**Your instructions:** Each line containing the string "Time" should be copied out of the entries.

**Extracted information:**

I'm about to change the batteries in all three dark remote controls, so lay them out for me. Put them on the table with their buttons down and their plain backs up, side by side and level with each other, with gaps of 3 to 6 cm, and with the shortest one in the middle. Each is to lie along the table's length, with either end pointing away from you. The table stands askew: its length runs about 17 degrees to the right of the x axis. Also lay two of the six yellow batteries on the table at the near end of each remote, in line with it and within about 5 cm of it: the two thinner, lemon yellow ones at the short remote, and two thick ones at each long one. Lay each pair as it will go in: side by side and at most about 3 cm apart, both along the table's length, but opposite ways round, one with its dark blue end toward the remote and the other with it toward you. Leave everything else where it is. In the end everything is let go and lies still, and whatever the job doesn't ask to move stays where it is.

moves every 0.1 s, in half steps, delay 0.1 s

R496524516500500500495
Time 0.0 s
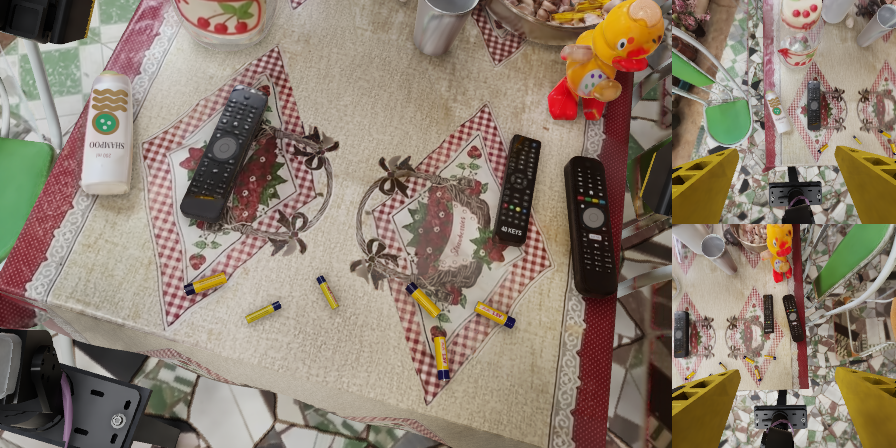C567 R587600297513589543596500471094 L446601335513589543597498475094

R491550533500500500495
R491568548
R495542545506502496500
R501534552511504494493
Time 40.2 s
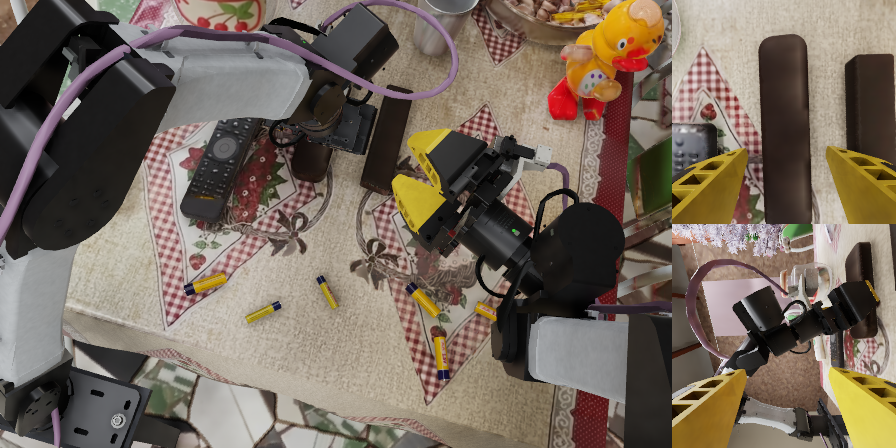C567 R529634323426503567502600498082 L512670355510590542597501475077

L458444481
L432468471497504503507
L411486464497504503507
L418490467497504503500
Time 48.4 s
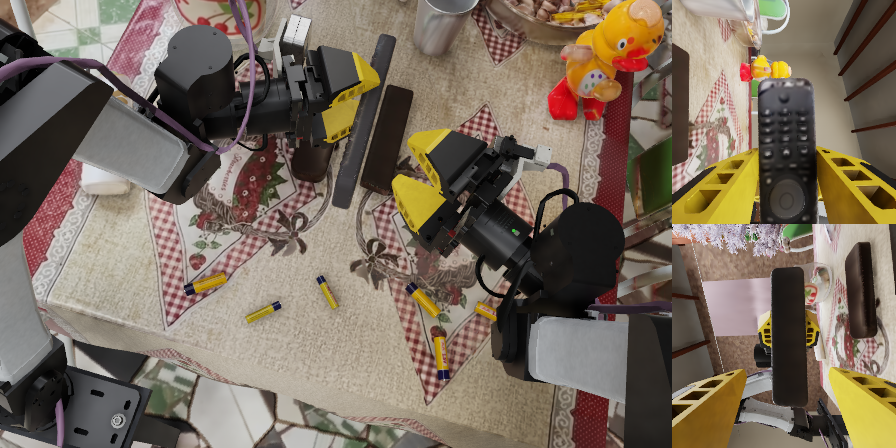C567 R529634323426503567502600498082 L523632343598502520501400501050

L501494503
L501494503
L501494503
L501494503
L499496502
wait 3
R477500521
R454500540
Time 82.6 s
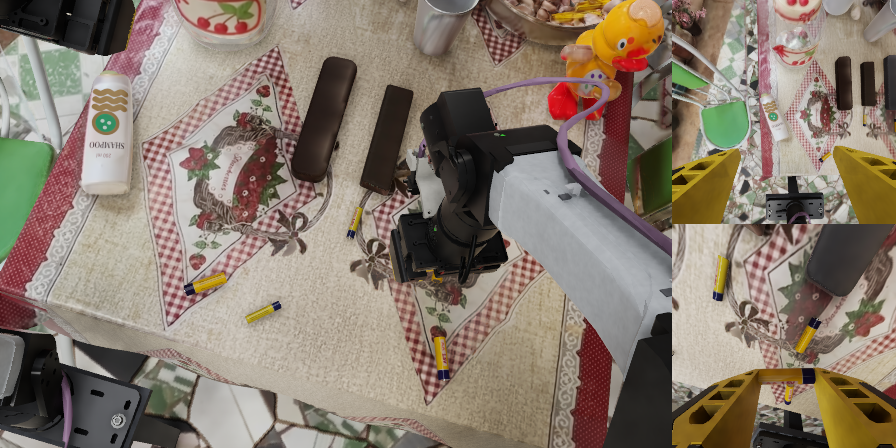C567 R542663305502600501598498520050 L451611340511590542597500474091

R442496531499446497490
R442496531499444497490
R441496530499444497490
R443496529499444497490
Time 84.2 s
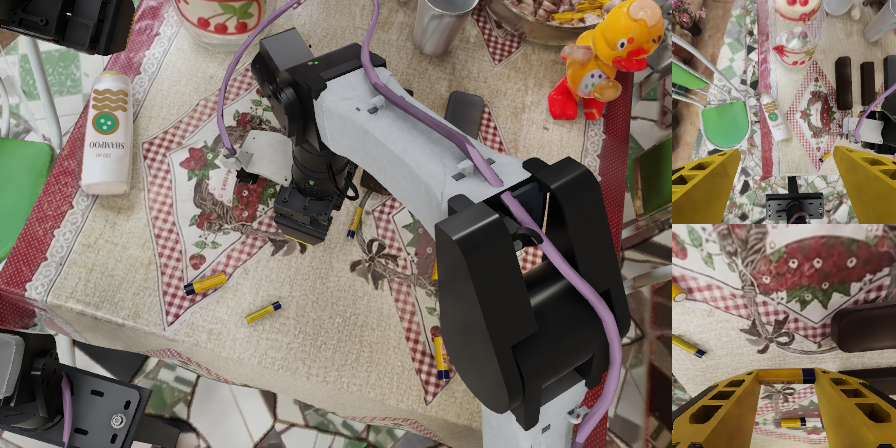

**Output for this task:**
Time 0.0 s
Time 40.2 s
Time 48.4 s
Time 82.6 s
Time 84.2 s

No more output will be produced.